Kenya, per noia, per fare l’alternativa, come fosse un apericena multietnico a base di cous cous, secondo quella narrazione un po’ caciottara che spesso ricorre. Si può andare in Kenya anche per non fare safari, per non prendere il sole sulle spiagge dell’Oceano Indiano, per non cercare sesso – che tanto quando si tratta di donna e Africa l’equazione è sempre quella. Ma per prestare la propria opera in un orfanotrofio, prima essere rapita da terroristi somali. Sono scelte di vita. 

Fosse stata una turista, nessuno avrebbe avuto da obiettare sui soldi del suo riscatto. Sarebbe stata “una di noi”, “una italiana”, e non una ingenua buonista che ci fa spendere soldi. 

In realtà, spesso e volentieri, non è nemmeno una scelta: ma una vocazione, a volte religiosa a volte laica, ma comunque un anelito interiore al quale difficilmente ci si può sottrarre.

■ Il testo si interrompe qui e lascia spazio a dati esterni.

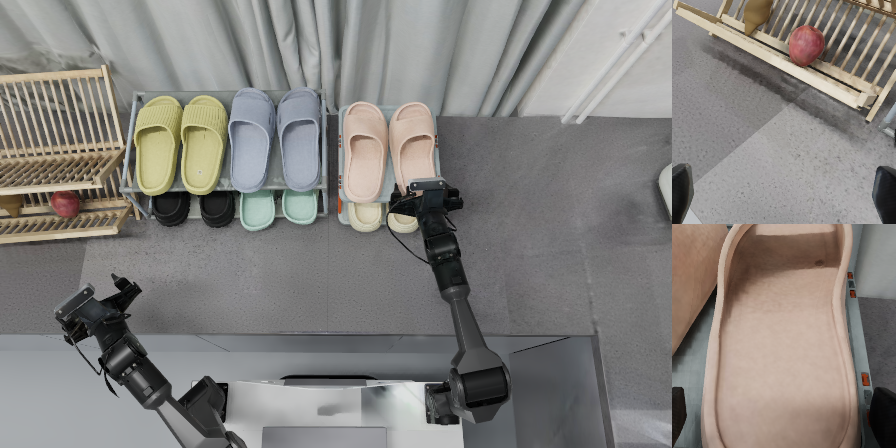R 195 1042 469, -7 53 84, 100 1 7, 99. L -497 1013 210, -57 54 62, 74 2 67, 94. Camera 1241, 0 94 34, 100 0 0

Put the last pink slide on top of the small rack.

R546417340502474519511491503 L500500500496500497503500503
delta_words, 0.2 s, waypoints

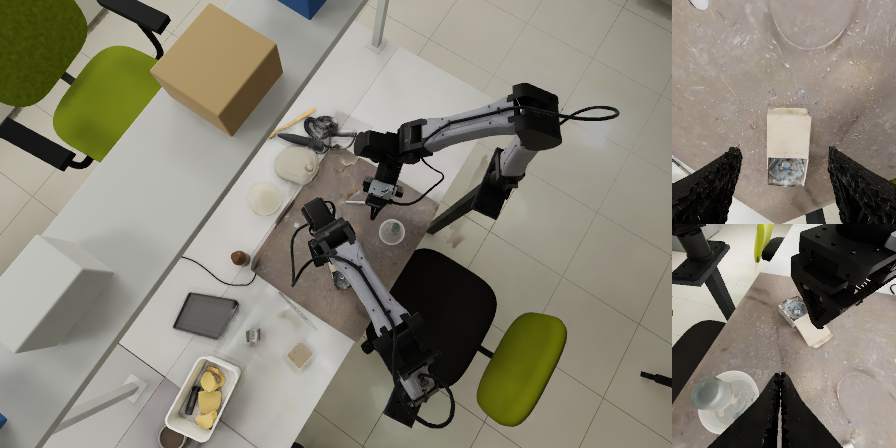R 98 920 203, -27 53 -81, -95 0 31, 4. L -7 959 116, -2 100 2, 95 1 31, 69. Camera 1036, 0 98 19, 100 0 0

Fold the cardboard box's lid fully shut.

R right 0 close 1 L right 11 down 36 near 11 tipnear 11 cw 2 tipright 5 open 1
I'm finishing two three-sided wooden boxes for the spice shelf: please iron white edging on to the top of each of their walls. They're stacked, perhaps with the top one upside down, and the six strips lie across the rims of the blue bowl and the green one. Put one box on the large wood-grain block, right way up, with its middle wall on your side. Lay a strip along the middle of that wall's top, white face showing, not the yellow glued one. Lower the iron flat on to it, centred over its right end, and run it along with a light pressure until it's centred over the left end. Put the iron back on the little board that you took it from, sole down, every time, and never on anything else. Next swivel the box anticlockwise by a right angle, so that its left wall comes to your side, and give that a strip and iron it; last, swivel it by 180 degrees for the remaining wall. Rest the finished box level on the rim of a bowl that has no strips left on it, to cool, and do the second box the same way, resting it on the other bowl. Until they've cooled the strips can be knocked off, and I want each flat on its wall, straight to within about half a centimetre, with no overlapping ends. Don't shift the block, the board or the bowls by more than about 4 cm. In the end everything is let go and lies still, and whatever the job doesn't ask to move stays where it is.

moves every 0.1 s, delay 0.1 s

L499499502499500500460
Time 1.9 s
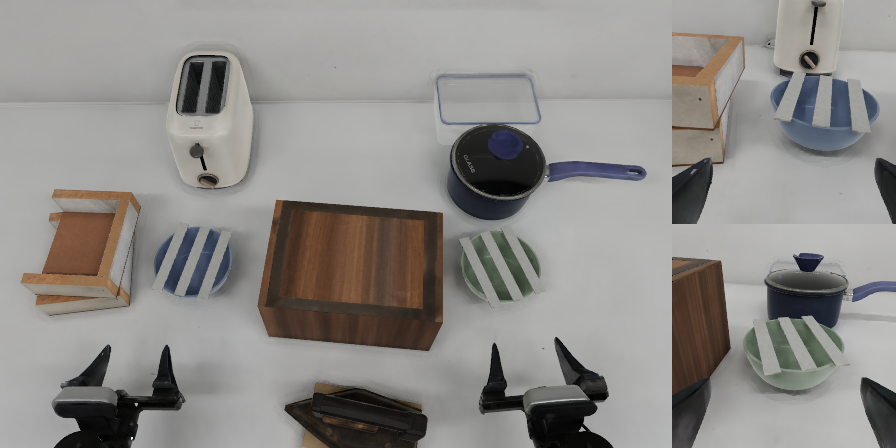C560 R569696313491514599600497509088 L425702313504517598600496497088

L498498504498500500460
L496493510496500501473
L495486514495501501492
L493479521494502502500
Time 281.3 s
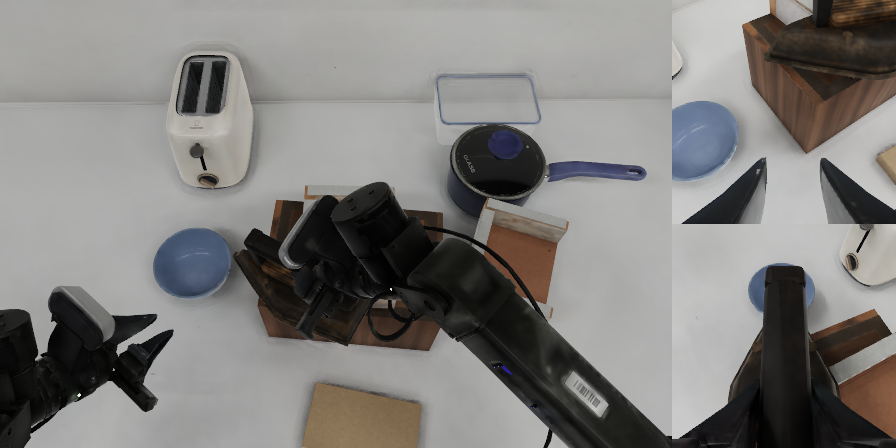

Di sicuro non è una scelta estemporanea, perché richiede studio e preparazione tecnica. Parlo con cognizione di causa visto che, nella mia vita, mi è capitato di partecipare a missioni civili in zone di guerra, come osservatore internazionale in occasione di elezioni: nella Palestina per scelta, e nella Repubblica Democratica del Congo, catapultato quasi per caso. Episodi significativi, nel corso di una vita che poi ha preso altre traiettorie, che mi hanno permesso di conoscere da vicino quel mondo. Conoscere quelle persone. Le loro storie. Conoscere l’Africa. Incontrare ufficiali e soldati dei caschi blu. 

“Dire se stava a casa non le sarebbe successo”, è un po’ come dire “non sono razzista ma…”, “io ho molti amici gay, però…”. Dove i se, i ma, i però, affermano ciò che ipocritamente si vuol negare. Silvia Romano stava lì. Non servono le giustificazioni dinnanzi al fatto concreto: quello di una giovane donna, cittadina italiana, rapita e tenuta prigioniera per un anno e mezzo, per la disperazione dei propri cari. Il resto, per quanto straordinariamente nobile, è comunque del tutto superfluo. Così come è del tutto superfluo ricordare come, all’origine della grave situazione di instabilità di quell’area tra Kenya e Somalia, a sud dell’Etiopia, vi sia la responsabilità diretta di Italia e Inghilterra e le loro politiche coloniali nell’aera del Corno d’Africa. 

Rimane la questione etica se sia opportuno che lo stato ceda al ricatto di terroristi che, con quei soldi, strumenti per altri odiosi crimini. E qui la questione si fa complessa, il terreno scivoloso, si esce da ciò che è certo e si entra in una dimensione soggettiva, di pro e contro in cui non è semplice ricercare il prevalente. Certo, non può non venire in mente che ieri si commemorava la morte di Aldo Moro, lasciato ammazzare dalle Brigate Rosse, nel nome di una fermezza che non solo non è servita a salvargli la vita, ma nemmeno a dissipare le ombre e le domande inquietanti che a distanza di anni, aleggiano ancora sull’intera vicenda, senza trovare risposte definitive.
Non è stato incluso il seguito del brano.